At their meeting on Thursday night, the two leaders announced a Japan-Singapore Economic Dialogue, to be chaired at the vice-ministerial or permanent secretary level, so as to enhance bilateral economic ties.
Japan was Singapore’s eighth largest trading partner last year, while they were each other’s top Asian investor as at end-2020.
The leaders then witnessed the exchange of two agreements.
The first, on digital government transformation between Singapore’s GovTech and the Japan Digital Agency, will focus on the exchange of know-how in areas such as digital identity, artificial intelligence and the cloud.
In line with their portfolios, Dr Janil Puthucheary, Singapore's Senior Minister of State for Communications and Information and Minister-in-charge of GovTech, and Dr Karen Makishima, Japan's Digital Minister, used tablets instead of the traditional document folder.
The second pact, between Enterprise Singapore (EnterpriseSG) and the Japan External Trade Organisation (Jetro), will facilitate greater access for start-ups in digital and green transformation.
EnterpriseSG chief executive officer Png Cheong Boon told The Straits Times that the latter agreement will “better connect our respective innovation and start-up ecosystems” while also growing collaboration between start-ups and large corporations.
“In doing so, our enterprises can seize emerging opportunities in the digital and green economy and compete on a global scale,” he said.

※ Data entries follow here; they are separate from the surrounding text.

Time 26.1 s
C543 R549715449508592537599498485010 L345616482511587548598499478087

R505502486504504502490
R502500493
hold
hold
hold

Singapore start-ups like Swat Mobility, a transport-on-demand service, and Crust Group, which upcycles edible bread leftovers into craft beer, have benefited from existing cooperation between EnterpriseSG and Jetro, which helped open doors with potential partners.

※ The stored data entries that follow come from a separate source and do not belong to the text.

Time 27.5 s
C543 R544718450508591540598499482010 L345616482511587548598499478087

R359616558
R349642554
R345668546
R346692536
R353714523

Swat Mobility took part in a trial in Kitakyushu city in south-western Japan in late 2021, in which it analysed the usage data of public buses in the city and proposed revisions to schedules.
It found that the bus operator could slash travel routes from 40 to just 10, which in turn reduced operational costs and carbon footprint, while increasing bus usage rates of up to 30 per cent.
Swat Mobility has since entered a long-term contract with Kitakyushu, and is exploring other opportunities, including with the Tokyo Metropolitan Government.
Crust Group, meanwhile, launched a pale ale in November last year that was brewed using surplus bread from popular bakery Maison Kayser.
“We are committed to continue pioneering the food upcycling movement in Japan, and have big plans to… help more companies minimise their food waste,” said Crust Group founder Travin Singh.